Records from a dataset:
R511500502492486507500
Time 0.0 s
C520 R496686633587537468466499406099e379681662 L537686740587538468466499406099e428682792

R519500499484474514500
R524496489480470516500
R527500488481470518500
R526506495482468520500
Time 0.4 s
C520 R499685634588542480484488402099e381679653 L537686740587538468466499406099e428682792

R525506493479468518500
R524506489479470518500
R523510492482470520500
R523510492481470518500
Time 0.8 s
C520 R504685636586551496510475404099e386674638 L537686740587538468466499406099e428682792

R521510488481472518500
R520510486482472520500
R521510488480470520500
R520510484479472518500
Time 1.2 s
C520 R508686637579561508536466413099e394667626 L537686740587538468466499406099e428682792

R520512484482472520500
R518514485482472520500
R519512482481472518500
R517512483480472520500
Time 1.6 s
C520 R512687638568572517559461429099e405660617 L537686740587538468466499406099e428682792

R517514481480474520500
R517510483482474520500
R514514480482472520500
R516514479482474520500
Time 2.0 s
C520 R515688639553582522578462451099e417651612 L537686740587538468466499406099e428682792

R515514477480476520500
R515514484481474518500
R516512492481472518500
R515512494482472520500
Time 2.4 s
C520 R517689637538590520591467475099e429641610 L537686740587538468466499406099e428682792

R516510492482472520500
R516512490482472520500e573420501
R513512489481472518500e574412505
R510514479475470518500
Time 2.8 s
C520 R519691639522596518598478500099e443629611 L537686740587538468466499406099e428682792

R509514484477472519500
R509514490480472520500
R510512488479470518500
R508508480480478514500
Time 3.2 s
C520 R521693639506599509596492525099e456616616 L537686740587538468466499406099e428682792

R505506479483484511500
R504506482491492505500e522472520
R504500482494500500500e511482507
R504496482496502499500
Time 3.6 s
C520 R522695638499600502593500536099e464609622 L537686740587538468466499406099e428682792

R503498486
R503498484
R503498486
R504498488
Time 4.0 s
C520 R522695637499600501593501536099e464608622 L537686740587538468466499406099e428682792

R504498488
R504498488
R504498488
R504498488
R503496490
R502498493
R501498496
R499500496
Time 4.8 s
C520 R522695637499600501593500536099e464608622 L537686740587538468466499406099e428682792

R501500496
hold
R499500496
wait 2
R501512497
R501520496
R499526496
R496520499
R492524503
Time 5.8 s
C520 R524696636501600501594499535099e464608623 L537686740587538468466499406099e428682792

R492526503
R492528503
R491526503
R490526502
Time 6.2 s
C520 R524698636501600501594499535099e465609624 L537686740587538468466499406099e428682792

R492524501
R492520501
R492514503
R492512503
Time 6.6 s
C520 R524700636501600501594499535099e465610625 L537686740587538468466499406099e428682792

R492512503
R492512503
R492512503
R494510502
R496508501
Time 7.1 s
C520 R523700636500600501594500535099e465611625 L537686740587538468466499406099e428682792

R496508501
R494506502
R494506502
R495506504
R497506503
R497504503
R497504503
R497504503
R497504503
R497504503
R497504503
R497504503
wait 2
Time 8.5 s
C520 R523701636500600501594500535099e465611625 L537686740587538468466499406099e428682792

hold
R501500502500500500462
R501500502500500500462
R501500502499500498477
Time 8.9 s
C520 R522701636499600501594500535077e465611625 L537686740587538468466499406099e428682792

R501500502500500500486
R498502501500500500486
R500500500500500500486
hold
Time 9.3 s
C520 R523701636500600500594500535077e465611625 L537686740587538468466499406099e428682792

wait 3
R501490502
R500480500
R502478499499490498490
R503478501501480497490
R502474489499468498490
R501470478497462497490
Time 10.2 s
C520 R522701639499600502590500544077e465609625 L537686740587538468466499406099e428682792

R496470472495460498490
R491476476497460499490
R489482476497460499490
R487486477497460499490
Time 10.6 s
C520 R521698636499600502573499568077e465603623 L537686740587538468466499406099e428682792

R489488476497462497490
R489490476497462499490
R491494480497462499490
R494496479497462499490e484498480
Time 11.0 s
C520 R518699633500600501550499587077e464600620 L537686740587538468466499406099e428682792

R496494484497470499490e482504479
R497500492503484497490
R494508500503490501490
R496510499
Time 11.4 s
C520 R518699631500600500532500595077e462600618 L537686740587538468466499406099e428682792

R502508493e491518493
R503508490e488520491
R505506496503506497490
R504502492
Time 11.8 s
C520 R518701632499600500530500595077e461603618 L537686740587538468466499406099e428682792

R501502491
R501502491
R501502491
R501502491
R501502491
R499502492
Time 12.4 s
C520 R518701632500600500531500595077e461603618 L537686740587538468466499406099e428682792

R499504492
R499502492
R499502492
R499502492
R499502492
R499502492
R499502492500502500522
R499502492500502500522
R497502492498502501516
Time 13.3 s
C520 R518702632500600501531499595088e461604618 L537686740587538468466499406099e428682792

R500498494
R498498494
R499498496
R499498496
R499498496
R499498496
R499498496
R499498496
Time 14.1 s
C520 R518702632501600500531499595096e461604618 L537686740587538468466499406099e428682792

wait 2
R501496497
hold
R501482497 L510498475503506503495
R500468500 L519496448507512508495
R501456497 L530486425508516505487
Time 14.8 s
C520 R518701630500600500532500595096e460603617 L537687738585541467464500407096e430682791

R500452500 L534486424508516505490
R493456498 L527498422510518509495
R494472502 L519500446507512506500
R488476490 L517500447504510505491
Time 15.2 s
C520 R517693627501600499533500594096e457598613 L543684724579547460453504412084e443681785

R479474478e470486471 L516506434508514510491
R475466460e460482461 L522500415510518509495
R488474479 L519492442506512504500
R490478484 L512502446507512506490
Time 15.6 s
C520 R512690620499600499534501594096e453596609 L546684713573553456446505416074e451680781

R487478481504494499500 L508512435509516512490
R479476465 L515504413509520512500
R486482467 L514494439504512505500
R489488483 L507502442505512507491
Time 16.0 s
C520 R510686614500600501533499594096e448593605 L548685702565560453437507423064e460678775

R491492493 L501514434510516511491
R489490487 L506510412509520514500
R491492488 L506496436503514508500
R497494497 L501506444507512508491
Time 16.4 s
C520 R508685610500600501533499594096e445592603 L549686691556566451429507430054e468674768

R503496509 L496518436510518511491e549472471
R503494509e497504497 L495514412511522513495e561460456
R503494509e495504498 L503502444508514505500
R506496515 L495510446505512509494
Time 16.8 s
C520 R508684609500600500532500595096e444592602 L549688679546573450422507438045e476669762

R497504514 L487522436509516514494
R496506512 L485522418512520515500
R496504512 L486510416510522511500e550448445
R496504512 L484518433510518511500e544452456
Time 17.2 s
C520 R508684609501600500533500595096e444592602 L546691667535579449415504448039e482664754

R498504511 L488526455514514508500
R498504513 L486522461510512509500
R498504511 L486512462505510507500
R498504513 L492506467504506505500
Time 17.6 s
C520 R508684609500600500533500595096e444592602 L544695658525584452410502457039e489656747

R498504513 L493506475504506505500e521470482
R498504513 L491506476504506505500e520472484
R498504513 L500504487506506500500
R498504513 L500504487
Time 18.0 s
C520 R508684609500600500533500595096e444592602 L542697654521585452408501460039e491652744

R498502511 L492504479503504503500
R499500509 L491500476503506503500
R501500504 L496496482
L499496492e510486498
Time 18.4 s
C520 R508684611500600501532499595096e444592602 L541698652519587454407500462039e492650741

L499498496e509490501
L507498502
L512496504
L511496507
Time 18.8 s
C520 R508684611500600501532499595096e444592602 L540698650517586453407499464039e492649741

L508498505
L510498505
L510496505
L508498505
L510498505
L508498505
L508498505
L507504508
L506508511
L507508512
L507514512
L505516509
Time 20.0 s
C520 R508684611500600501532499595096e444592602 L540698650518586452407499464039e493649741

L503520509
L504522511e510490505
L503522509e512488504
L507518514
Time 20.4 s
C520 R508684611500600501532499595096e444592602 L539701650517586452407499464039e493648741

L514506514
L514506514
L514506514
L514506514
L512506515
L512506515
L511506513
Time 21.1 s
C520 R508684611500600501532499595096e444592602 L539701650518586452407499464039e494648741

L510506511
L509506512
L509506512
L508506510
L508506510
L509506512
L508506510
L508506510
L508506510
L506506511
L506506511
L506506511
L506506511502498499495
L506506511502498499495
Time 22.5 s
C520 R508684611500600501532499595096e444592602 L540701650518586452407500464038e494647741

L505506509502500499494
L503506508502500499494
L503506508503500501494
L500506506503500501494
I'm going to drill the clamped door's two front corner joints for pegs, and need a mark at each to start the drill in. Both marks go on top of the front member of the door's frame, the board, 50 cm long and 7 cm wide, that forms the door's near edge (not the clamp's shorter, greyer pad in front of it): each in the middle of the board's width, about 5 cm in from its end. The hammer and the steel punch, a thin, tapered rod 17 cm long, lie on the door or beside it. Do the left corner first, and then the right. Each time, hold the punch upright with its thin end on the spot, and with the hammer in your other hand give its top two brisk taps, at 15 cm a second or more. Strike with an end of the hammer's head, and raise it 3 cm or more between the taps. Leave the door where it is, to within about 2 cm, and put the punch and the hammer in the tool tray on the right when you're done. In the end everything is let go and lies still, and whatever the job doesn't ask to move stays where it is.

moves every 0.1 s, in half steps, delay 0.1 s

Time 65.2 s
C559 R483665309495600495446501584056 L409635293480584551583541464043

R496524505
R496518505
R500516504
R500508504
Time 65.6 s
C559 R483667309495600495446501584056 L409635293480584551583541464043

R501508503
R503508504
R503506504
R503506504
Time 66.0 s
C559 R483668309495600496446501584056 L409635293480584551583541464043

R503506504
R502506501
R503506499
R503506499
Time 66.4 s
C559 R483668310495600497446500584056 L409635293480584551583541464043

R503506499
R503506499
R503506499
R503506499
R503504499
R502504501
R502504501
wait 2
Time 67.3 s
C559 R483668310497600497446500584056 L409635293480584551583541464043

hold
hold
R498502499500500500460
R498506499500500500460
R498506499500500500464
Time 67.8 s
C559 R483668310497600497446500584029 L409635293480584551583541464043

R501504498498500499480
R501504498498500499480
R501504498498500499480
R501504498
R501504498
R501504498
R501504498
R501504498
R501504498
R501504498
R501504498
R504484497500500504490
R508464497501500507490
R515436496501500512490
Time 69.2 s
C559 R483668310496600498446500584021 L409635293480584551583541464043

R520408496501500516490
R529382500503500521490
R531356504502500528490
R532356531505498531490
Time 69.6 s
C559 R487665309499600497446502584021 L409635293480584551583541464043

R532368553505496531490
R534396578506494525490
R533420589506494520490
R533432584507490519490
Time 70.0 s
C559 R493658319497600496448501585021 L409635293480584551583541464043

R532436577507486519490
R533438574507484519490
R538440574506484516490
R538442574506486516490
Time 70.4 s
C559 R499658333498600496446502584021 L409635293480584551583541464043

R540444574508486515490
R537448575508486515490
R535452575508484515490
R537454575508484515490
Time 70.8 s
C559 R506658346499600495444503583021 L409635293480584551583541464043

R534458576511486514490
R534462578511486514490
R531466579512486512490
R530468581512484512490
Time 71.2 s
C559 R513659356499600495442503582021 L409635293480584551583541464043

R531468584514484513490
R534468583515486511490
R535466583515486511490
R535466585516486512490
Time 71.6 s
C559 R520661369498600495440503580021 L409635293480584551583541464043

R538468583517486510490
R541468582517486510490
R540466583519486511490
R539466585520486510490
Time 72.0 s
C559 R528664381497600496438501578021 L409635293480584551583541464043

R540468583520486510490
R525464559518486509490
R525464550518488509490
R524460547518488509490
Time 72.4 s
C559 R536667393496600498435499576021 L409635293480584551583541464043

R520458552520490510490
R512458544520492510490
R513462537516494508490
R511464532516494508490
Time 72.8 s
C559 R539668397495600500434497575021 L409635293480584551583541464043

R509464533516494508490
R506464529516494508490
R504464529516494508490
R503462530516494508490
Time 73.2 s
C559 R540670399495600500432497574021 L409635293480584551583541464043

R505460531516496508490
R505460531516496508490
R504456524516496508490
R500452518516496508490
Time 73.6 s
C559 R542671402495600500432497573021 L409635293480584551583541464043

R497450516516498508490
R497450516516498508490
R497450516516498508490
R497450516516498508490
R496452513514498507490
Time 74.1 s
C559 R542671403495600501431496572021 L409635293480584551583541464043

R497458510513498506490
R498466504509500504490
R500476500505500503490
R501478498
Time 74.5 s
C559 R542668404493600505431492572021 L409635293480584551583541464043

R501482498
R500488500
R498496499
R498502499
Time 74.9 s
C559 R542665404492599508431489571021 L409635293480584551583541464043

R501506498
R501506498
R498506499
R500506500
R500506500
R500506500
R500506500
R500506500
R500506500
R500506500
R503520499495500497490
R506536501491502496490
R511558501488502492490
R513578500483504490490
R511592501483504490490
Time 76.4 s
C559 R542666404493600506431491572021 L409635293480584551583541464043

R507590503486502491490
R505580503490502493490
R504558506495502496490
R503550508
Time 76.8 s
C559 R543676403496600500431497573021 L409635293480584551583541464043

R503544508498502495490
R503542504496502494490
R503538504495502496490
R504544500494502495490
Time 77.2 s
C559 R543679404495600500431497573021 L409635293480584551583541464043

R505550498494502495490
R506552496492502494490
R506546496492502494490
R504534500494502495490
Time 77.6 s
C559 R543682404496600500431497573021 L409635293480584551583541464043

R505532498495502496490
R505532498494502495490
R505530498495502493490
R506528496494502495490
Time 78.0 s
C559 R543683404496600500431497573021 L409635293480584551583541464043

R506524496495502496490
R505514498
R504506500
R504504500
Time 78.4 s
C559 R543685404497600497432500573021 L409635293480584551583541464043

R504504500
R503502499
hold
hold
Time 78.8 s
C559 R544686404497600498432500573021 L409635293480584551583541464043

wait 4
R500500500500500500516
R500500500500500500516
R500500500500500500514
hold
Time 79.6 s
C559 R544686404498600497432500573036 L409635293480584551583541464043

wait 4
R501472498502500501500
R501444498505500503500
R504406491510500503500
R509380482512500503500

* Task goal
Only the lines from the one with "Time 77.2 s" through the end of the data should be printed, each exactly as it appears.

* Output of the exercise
Time 77.2 s
C559 R543679404495600500431497573021 L409635293480584551583541464043

R505550498494502495490
R506552496492502494490
R506546496492502494490
R504534500494502495490
Time 77.6 s
C559 R543682404496600500431497573021 L409635293480584551583541464043

R505532498495502496490
R505532498494502495490
R505530498495502493490
R506528496494502495490
Time 78.0 s
C559 R543683404496600500431497573021 L409635293480584551583541464043

R506524496495502496490
R505514498
R504506500
R504504500
Time 78.4 s
C559 R543685404497600497432500573021 L409635293480584551583541464043

R504504500
R503502499
hold
hold
Time 78.8 s
C559 R544686404497600498432500573021 L409635293480584551583541464043

wait 4
R500500500500500500516
R500500500500500500516
R500500500500500500514
hold
Time 79.6 s
C559 R544686404498600497432500573036 L409635293480584551583541464043

wait 4
R501472498502500501500
R501444498505500503500
R504406491510500503500
R509380482512500503500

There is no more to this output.